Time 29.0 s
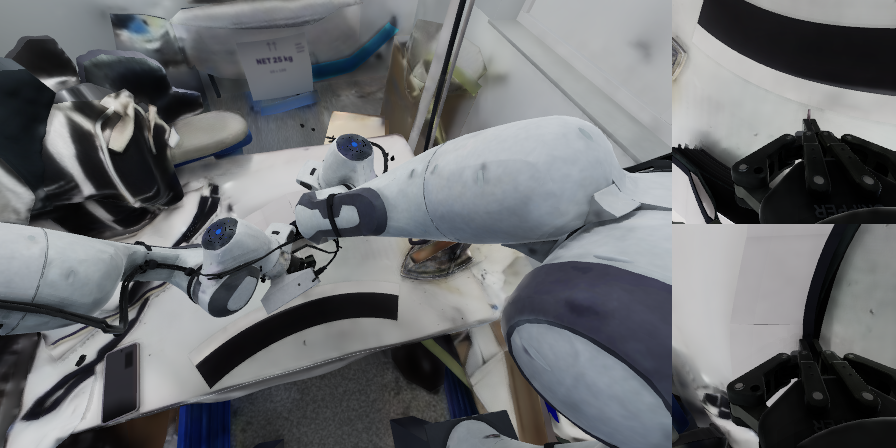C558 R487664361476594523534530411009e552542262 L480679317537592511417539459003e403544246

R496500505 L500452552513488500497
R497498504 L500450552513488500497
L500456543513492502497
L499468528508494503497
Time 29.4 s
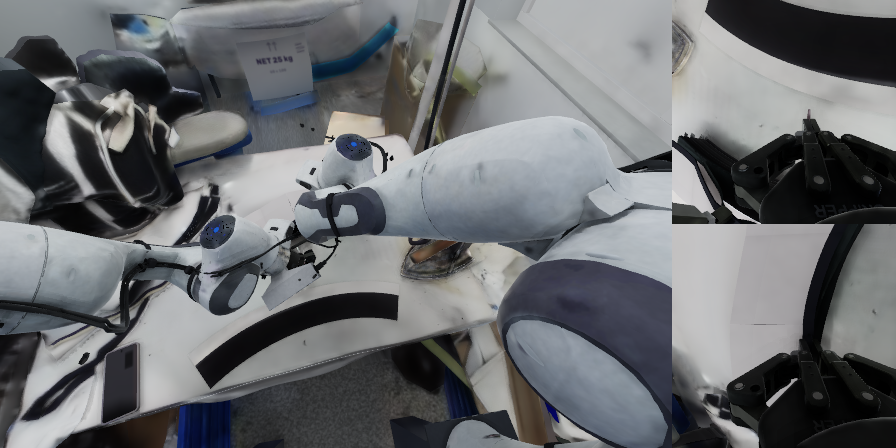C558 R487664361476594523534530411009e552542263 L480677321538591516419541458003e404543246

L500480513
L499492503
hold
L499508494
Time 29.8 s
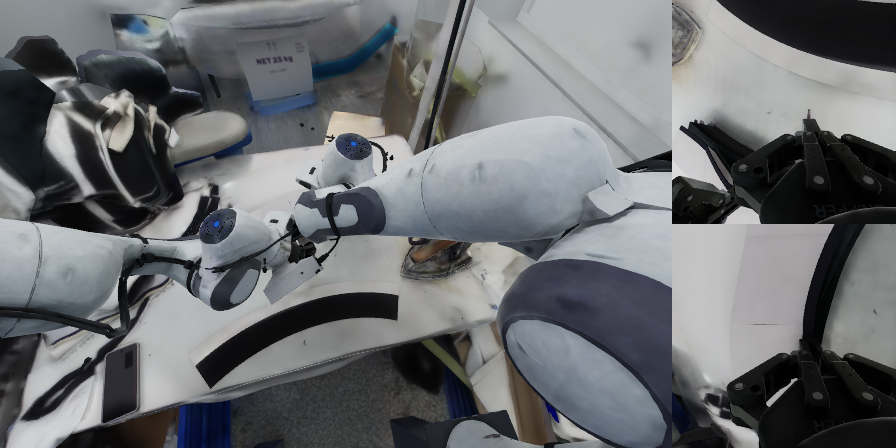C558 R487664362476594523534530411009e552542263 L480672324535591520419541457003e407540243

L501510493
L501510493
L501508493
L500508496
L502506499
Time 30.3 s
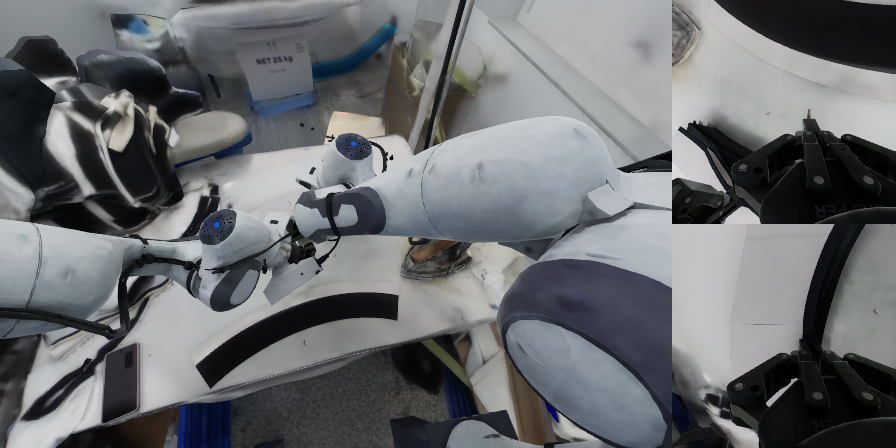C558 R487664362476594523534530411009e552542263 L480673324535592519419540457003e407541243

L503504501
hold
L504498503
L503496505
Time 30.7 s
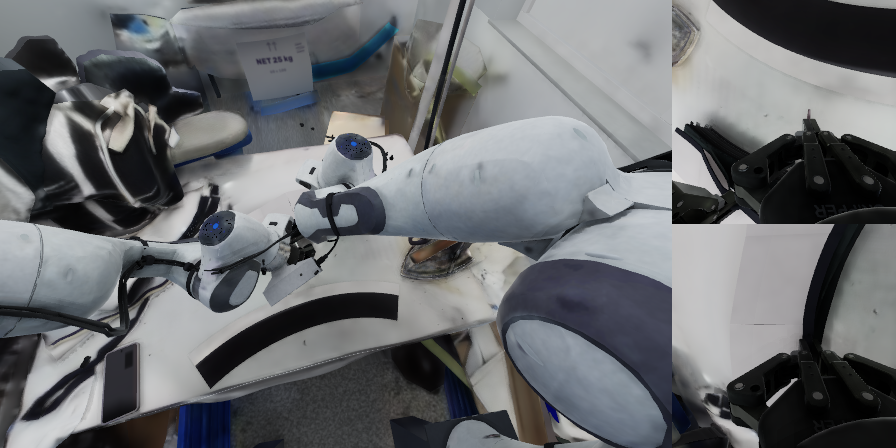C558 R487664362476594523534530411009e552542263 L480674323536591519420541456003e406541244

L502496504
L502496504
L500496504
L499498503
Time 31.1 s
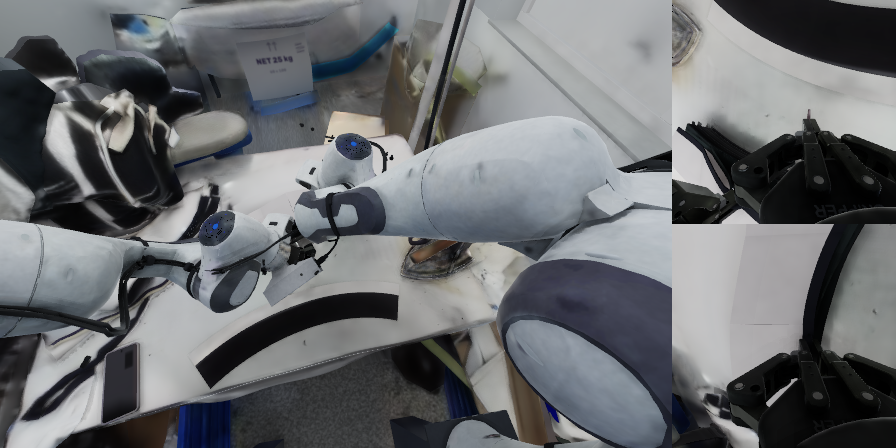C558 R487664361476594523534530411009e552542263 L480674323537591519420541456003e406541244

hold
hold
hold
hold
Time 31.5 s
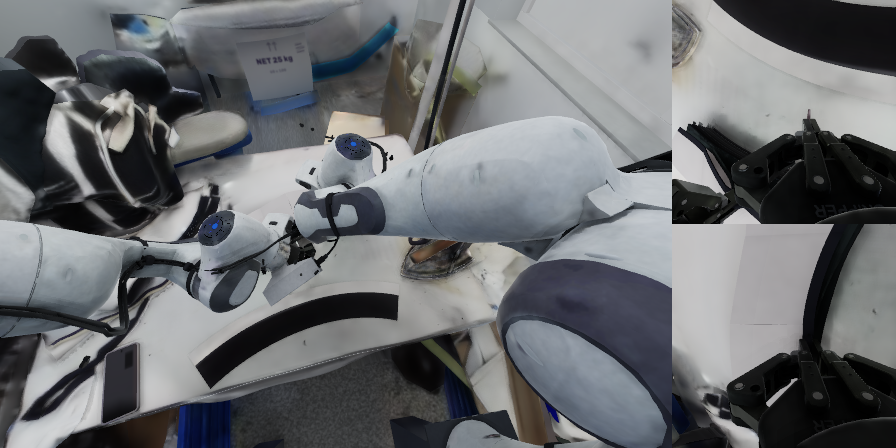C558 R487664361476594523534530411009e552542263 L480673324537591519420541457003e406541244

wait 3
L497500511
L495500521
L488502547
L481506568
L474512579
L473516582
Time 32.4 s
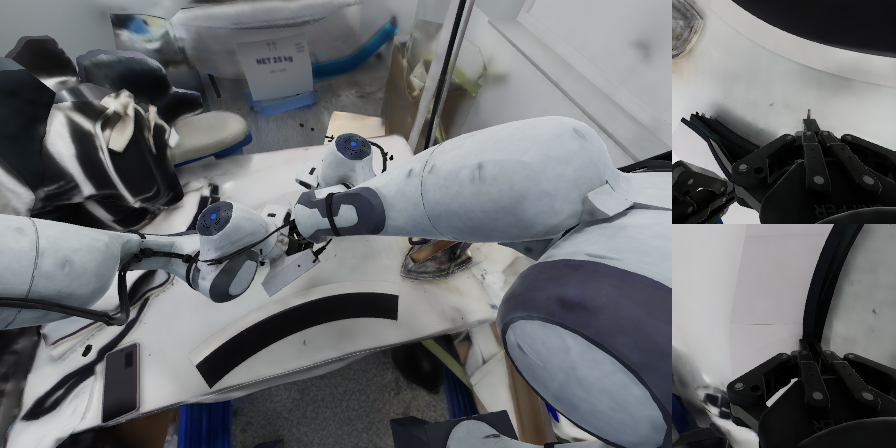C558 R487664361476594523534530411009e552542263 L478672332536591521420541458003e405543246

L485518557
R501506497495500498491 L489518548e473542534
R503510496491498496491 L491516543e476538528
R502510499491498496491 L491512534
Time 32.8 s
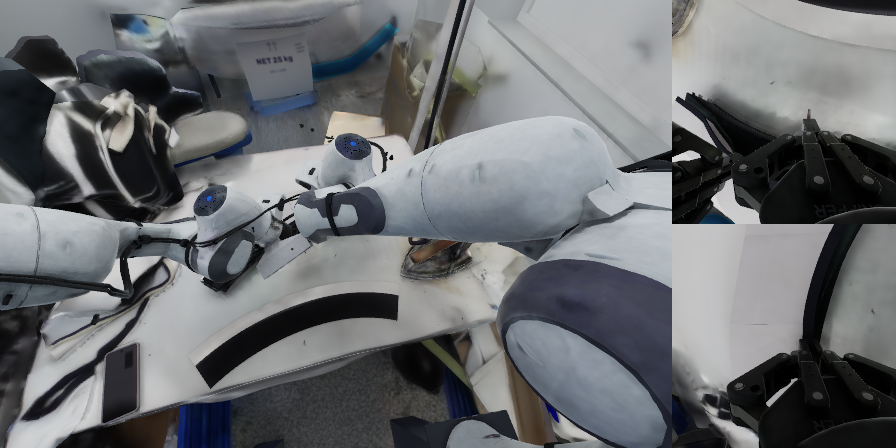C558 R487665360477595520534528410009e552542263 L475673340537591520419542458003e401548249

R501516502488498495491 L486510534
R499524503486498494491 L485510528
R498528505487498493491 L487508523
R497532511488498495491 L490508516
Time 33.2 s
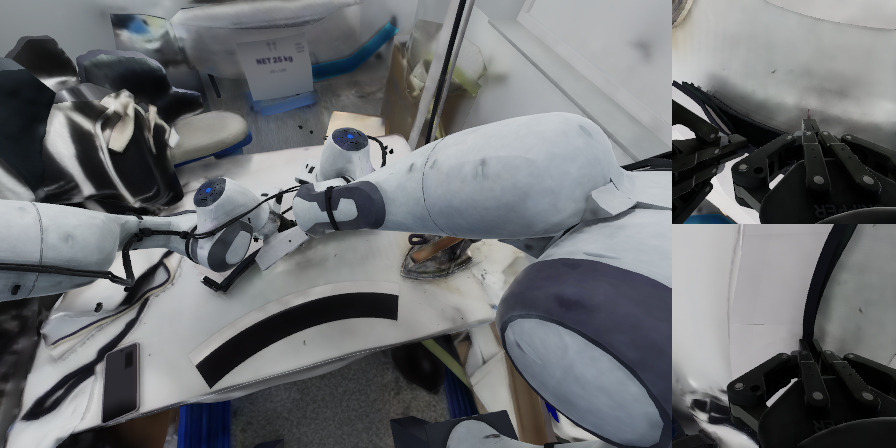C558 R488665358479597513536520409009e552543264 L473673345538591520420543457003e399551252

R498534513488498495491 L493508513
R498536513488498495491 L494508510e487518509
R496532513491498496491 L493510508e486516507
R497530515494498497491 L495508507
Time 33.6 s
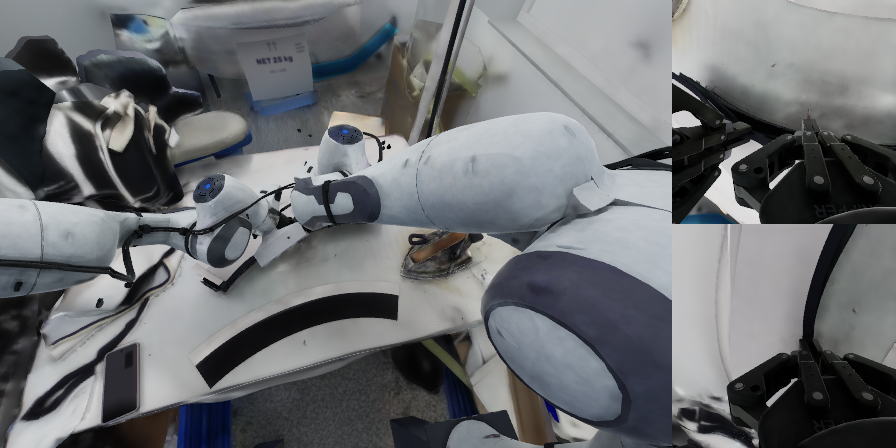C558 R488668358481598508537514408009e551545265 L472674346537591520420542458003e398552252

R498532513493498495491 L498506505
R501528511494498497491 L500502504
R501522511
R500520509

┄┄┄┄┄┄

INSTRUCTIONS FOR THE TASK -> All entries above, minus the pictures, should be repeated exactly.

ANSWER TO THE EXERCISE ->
Time 29.0 s
C558 R487664361476594523534530411009e552542262 L480679317537592511417539459003e403544246

R496500505 L500452552513488500497
R497498504 L500450552513488500497
L500456543513492502497
L499468528508494503497
Time 29.4 s
C558 R487664361476594523534530411009e552542263 L480677321538591516419541458003e404543246

L500480513
L499492503
hold
L499508494
Time 29.8 s
C558 R487664362476594523534530411009e552542263 L480672324535591520419541457003e407540243

L501510493
L501510493
L501508493
L500508496
L502506499
Time 30.3 s
C558 R487664362476594523534530411009e552542263 L480673324535592519419540457003e407541243

L503504501
hold
L504498503
L503496505
Time 30.7 s
C558 R487664362476594523534530411009e552542263 L480674323536591519420541456003e406541244

L502496504
L502496504
L500496504
L499498503
Time 31.1 s
C558 R487664361476594523534530411009e552542263 L480674323537591519420541456003e406541244

hold
hold
hold
hold
Time 31.5 s
C558 R487664361476594523534530411009e552542263 L480673324537591519420541457003e406541244

wait 3
L497500511
L495500521
L488502547
L481506568
L474512579
L473516582
Time 32.4 s
C558 R487664361476594523534530411009e552542263 L478672332536591521420541458003e405543246

L485518557
R501506497495500498491 L489518548e473542534
R503510496491498496491 L491516543e476538528
R502510499491498496491 L491512534
Time 32.8 s
C558 R487665360477595520534528410009e552542263 L475673340537591520419542458003e401548249

R501516502488498495491 L486510534
R499524503486498494491 L485510528
R498528505487498493491 L487508523
R497532511488498495491 L490508516
Time 33.2 s
C558 R488665358479597513536520409009e552543264 L473673345538591520420543457003e399551252

R498534513488498495491 L493508513
R498536513488498495491 L494508510e487518509
R496532513491498496491 L493510508e486516507
R497530515494498497491 L495508507
Time 33.6 s
C558 R488668358481598508537514408009e551545265 L472674346537591520420542458003e398552252

R498532513493498495491 L498506505
R501528511494498497491 L500502504
R501522511
R500520509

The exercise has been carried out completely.